One 'gotcha' is that your client side validation function and the form submit result page are two different web pages. You have to store a browser cookie so that you can correlate the data.
Try submitting this form, and see that the password field disappears as the form submits.
<fb:registration redirect-uri="http://developers.facebook.com/tools/echo"
fields='[{"name":"name"},{"name":"password","no_submit":true}]'
onvalidate="validateAndSave"></fb:registration>
<script>
function validateAndSave(form) {
if (!form.password) {
return({"password":"Type a password"});
}
var dt = new Date(), expiryTime = dt.setTime( dt.getTime() + 1000*5 );
document.cookie = 'password='+form.password+';expires='+dt.toGMTString();
return {};
}
</script>
fieldsWhen you request facebook data, we verify the form fields before packaging them up in the signed_request. This lets you assume that all the data is genuine and saves you from having to verify things. The one problem that could arise, is a smart attacker could change the form fields and submit them to you, thereby giving you unverified data.

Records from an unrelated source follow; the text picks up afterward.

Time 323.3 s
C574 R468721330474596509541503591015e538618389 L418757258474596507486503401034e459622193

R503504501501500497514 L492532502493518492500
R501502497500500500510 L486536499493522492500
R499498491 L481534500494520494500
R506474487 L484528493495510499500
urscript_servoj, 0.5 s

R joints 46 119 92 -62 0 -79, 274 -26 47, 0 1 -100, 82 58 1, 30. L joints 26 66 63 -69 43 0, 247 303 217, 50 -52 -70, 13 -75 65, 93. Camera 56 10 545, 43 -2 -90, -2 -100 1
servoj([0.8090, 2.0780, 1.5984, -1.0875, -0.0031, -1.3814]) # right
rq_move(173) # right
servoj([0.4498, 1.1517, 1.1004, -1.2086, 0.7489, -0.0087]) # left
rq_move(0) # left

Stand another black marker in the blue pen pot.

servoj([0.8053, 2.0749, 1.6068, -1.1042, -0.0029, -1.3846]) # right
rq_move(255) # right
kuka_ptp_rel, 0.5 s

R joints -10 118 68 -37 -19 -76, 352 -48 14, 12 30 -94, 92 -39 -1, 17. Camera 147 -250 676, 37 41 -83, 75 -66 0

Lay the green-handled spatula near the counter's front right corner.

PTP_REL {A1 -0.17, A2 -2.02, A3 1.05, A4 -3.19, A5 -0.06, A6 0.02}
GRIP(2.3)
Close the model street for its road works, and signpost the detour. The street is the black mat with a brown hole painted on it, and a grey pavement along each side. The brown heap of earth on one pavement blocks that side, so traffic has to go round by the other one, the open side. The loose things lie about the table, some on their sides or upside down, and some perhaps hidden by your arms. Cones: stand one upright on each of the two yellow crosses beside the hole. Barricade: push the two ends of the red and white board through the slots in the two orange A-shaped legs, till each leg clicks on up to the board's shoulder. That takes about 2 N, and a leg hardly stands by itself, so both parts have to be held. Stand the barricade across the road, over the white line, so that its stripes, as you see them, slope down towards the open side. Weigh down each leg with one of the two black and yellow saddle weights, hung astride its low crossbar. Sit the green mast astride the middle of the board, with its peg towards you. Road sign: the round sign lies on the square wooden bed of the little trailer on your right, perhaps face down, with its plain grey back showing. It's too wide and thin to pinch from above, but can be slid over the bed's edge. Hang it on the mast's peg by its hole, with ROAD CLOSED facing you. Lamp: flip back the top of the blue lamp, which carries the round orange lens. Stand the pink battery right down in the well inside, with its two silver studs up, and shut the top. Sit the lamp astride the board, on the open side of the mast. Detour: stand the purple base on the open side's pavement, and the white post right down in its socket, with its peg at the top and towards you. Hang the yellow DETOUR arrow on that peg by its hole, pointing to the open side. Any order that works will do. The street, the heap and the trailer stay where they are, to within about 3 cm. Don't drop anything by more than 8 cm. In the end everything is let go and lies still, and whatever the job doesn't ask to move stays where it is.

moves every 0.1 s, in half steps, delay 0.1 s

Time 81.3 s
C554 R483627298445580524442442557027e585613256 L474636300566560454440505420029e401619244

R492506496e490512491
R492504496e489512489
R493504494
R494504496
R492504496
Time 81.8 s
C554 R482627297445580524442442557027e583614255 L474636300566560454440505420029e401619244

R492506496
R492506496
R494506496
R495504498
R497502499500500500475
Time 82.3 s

For example, these two fields will look the same in the registration part of the signed_request.
fields='[
{"name":"name"},
{"name":"email"}]'
fields='[
{"name":"name"},
{"name":"email","description":"Fake Email","type":"text"}]'
To protect yourself against this attack, you should look inside the registration_metadata key and make sure the fields exactly match the fields you used to build your forms.
Compare the registration and registration_metadata keys when you submit these two forms.
If you are unable to validate the signed_request because you can't embed your application secret (e.g. in javascript or a desktop application) then you MUST only use one piece of information from the payload, the oauth_token.
You should hit the graph api to fetch any user data. For example, use /me to fetch the basic information. You will be granted the permission to read any data from the graph api that the user originally put into your form.